Pena: detenção, de seis meses a dois anos, e multa.

Difamação
Art. 139 - Difamar alguém, imputando-lhe fato ofensivo à reputação. O dano é ferir a reputação daquele para quem foi direcionada a acusação. A divulgação da acusação que uma pessoa traiu o cônjuge, mesmo que verdadeira, é considerada difamação.
Pena: detenção, de três meses a um ano, e multa.

Injúria
Art. 140 - Injuriar alguém, ofendendo-lhe a dignidade ou o decoro. Este crime trata do sentimento pessoal do acusado, logo não precisa ser divulgado para terceira pessoa para que ocorra, já que a mensagem direta entre dois internautas pode ser definida como injúria.
Pena: detenção, de um a seis meses, ou multa.

Ameaça
Art. 147 - Ameaçar alguém, por palavra, escrito ou gesto, ou qualquer outro meio simbólico, de causar-lhe mal injusto e grave. O fato de alguém escrever um scrap no Orkut ou mensagem em fórum intimidando uma pessoa como por exemplo "eu vou te matar" ou "estarei de olho na sua família" são ameaças definidas como crime.
Pena: detenção, de um a seis meses, ou multa.

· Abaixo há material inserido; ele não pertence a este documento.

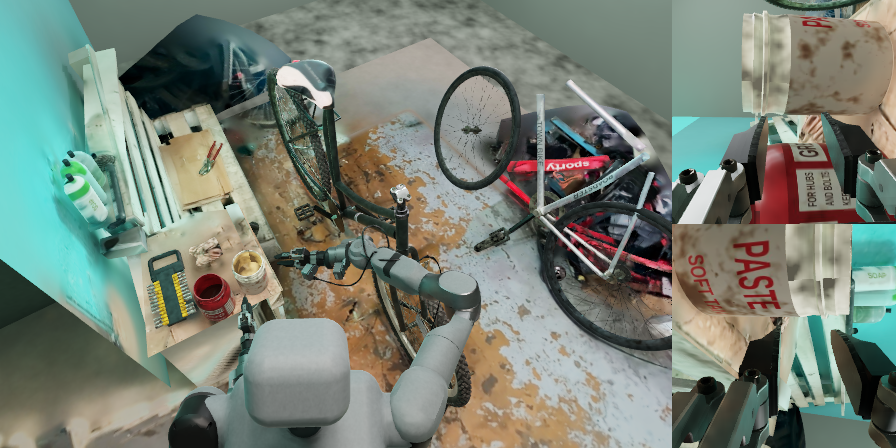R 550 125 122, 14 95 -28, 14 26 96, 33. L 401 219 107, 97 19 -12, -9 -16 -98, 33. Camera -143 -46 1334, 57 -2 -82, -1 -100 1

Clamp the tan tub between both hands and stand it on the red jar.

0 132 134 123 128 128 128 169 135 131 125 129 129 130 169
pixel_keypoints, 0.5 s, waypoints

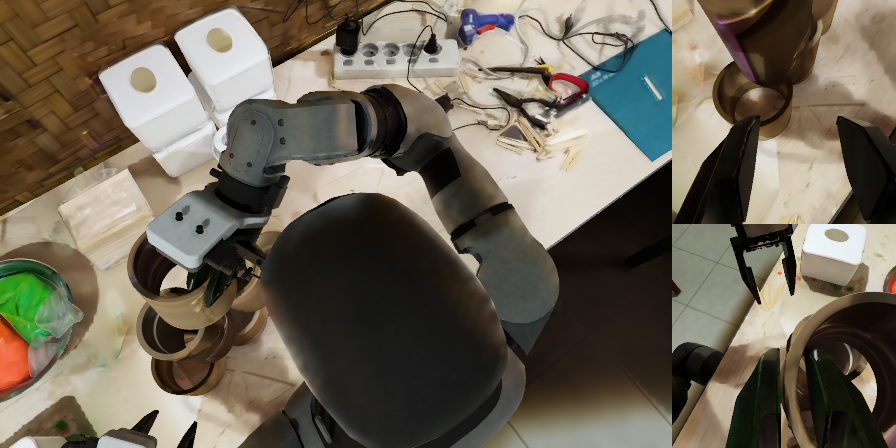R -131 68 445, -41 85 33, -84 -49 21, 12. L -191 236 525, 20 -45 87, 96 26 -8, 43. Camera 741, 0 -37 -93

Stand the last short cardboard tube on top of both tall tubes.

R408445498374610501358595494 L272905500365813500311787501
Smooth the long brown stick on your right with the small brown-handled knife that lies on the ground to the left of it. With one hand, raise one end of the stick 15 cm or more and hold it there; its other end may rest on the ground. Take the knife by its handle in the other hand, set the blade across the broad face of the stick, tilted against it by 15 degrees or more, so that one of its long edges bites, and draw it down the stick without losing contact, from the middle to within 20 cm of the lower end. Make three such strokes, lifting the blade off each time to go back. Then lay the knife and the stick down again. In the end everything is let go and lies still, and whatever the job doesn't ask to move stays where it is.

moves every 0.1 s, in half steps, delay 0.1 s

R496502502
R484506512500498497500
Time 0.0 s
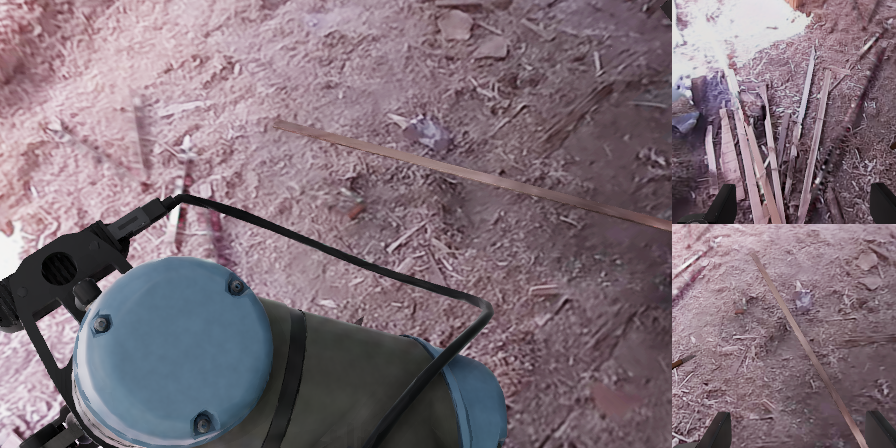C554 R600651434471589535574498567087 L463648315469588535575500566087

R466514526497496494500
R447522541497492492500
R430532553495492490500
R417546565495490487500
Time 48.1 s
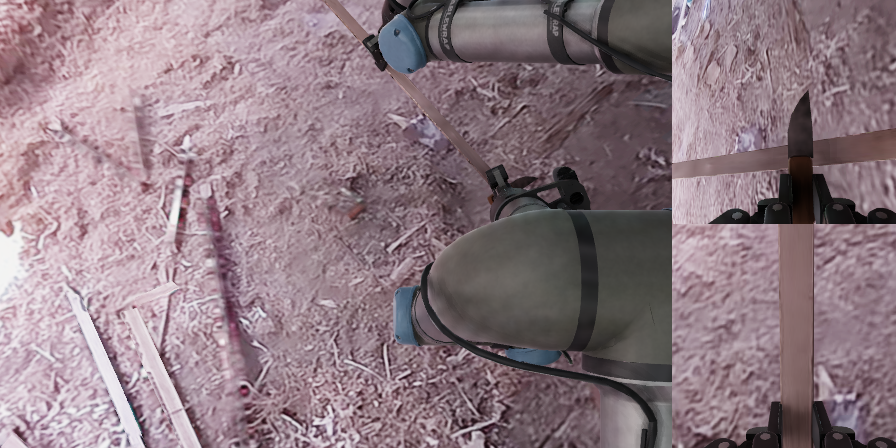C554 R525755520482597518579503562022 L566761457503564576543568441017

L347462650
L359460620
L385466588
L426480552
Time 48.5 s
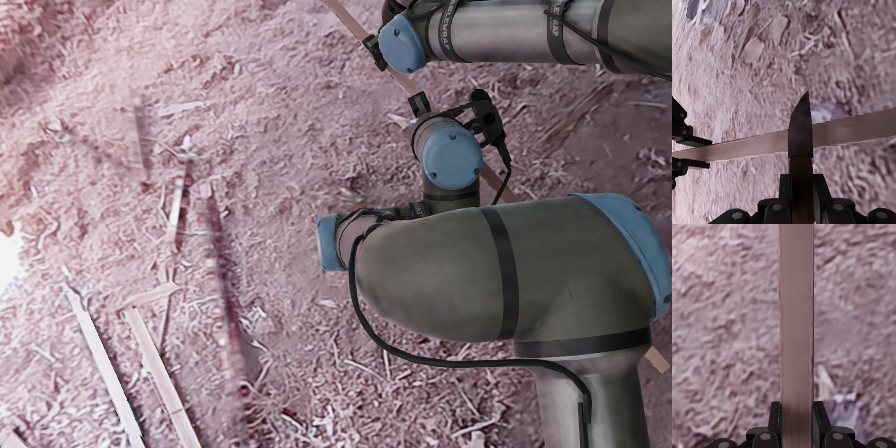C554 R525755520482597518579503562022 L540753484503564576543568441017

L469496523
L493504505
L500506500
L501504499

Empresário é condenado a pagar indenização
Um empresário mineiro foi condenado a pagar indenização por danos morais no valor de R$ 30 mil à ex-namorada, por publicar fotos dela durante relação sexual. As imagens, segundo o Tribunal de Justiça de Minas Gerais (TJ-MG), foram divulgadas na internet e em panfletos.

De acordo com o processo, a mulher havia concordado com as fotos de poses eróticas feitas durante um relação sexual com o empresário. Mas ela afirma que o parceiro prometeu apagar as fotos de sua câmera digital. As imagens, entretanto, foram divulgadas em e-mails, sites pornográficos e também impressas em panfletos distribuídos em Teófilo Otoni (MG).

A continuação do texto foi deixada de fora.